Another approach to arousal regulation is to be more or less active. This one makes the most sense and has been proven in research time and time again. Almost every time my clients or I workout, we feel better and usually more energized after completing the workout then before we started. A good workout session can prime the body and mind to feel more ready to take on other tasks and responsibilities. That is why many people feel lit is the best way to start off their day. A good workout session can also leave the body and mind feeling more relaxed and provide a sense of accomplishment. An individual who is over-aroused may benefit more from a less intense workout, such as a stretching or yoga session where they can focus on deep breathing and slow controlled movements. On the other hand, an exercise session that is higher in intensity where the body and mind can be more fatigued, like a run, bike ride or heavy lifting session, may also be relaxing and reduce arousal in some people. If the person is looking to induce or reduce energy levels, some form of physical movement can produce regulating benefits. If a person feels they are doing too much, they may benefit more from rest.
The last technique for arousal regulation is to remember why what you're about to do is important to you. Re-establishing a mindset that what you are doing aligns with your values and goals can be very motivating and energizing. It can also help you refrain from engaging in unhealthy behaviors, such as consuming food or beverages that do not align with what you want. Remembering that we want and desire good behaviors to be consistent and nobody is forcing it upon us can help provide a more narrow focus and direction. This also allows obstacles and excuses to go by the wayside and keep you on track in your journey for optimal health and life satisfaction.

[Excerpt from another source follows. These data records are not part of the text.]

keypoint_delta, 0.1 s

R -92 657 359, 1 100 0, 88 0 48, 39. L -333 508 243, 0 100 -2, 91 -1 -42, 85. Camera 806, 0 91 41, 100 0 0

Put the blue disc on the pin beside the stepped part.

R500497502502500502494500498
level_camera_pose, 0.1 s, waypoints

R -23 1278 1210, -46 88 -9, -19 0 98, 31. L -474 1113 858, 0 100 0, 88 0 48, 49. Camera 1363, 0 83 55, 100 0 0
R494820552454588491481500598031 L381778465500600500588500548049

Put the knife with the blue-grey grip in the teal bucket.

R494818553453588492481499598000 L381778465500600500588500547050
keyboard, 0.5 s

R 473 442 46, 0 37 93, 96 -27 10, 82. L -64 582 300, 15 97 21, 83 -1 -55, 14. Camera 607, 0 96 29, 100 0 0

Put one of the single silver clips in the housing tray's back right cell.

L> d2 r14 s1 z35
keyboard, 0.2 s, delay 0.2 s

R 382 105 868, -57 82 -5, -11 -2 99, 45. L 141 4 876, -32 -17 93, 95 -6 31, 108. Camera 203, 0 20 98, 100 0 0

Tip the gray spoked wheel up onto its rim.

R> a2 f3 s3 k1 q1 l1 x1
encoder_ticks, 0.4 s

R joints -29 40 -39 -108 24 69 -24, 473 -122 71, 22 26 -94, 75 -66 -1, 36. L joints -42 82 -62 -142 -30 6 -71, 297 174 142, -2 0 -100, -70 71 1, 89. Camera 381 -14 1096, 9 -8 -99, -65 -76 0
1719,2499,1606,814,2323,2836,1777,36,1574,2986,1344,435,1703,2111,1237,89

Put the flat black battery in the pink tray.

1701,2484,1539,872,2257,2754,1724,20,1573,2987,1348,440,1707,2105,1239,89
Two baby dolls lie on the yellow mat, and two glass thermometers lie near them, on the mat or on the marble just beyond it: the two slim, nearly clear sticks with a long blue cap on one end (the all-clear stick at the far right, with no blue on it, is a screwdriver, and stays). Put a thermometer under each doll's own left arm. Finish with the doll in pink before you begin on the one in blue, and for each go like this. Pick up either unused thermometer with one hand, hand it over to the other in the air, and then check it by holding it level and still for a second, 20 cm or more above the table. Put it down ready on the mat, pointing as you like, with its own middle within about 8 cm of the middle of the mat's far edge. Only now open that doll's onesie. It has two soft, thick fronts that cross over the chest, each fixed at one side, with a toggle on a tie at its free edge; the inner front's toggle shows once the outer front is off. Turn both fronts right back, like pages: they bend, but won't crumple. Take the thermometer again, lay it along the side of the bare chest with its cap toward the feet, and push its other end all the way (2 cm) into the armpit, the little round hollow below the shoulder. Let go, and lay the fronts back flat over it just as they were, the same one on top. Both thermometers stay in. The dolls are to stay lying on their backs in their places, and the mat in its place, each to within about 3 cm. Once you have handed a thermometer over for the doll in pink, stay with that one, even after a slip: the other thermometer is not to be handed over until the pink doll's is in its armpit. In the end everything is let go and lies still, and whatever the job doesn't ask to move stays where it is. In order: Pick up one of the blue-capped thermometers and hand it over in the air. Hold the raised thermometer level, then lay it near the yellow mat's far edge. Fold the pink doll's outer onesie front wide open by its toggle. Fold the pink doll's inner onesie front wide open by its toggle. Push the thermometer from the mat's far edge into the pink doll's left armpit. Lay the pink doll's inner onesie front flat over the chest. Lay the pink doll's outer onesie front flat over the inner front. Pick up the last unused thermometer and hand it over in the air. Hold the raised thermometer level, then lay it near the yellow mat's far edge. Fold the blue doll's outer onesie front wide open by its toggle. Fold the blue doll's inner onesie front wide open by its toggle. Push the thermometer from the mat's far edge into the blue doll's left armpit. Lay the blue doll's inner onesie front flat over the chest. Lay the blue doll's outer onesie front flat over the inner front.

All of these techniques can be effective at the appropriate times. Some may work better in certain situations than others. It is good to practice each one of these and use them interchangeably, or even together. Just like anything with practice, they can become more natural and routine over time. When it comes to our goals and bettering ourselves, it is vital that we give ourselves the best chance to get the most out of it. By self-monitoring and self-regulating our energy levels we give ourselves that chance to perform at out best.